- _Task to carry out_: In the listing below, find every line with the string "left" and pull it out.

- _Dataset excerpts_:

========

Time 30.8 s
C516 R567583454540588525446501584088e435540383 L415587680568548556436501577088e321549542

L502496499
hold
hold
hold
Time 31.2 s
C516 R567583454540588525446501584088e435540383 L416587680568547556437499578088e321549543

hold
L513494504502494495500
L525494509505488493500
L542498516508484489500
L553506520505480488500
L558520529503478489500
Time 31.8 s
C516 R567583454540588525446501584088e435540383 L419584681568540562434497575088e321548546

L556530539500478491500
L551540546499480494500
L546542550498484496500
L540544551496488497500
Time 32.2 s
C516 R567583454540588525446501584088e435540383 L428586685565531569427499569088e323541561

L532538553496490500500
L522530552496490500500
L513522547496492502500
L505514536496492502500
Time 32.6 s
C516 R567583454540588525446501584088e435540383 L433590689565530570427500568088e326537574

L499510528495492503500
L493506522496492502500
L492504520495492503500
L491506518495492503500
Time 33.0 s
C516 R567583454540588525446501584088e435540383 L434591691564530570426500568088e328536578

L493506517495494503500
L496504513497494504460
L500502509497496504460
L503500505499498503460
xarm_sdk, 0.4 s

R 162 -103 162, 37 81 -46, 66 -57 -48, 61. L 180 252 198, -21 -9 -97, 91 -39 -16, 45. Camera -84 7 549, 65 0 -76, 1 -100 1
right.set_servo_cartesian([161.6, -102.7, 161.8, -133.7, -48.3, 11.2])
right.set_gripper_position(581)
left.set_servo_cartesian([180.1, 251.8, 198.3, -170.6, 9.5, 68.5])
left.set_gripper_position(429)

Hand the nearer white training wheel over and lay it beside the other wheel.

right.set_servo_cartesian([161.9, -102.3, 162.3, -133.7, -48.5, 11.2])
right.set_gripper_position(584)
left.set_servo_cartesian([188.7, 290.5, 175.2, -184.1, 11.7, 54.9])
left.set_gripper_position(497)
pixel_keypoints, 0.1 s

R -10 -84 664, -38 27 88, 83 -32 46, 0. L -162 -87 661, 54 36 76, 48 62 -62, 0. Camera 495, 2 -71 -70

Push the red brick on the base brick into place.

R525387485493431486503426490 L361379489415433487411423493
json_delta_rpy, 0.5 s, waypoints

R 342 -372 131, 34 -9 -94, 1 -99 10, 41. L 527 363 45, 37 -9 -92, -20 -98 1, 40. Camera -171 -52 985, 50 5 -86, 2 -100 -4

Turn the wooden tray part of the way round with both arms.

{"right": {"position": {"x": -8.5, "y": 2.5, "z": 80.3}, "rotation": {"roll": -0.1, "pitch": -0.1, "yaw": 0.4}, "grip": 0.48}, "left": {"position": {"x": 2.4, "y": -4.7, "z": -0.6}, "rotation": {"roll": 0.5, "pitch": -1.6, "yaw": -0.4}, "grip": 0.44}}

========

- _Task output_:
left.set_servo_cartesian([180.1, 251.8, 198.3, -170.6, 9.5, 68.5])
left.set_gripper_position(429)
left.set_servo_cartesian([188.7, 290.5, 175.2, -184.1, 11.7, 54.9])
left.set_gripper_position(497)
{"right": {"position": {"x": -8.5, "y": 2.5, "z": 80.3}, "rotation": {"roll": -0.1, "pitch": -0.1, "yaw": 0.4}, "grip": 0.48}, "left": {"position": {"x": 2.4, "y": -4.7, "z": -0.6}, "rotation": {"roll": 0.5, "pitch": -1.6, "yaw": -0.4}, "grip": 0.44}}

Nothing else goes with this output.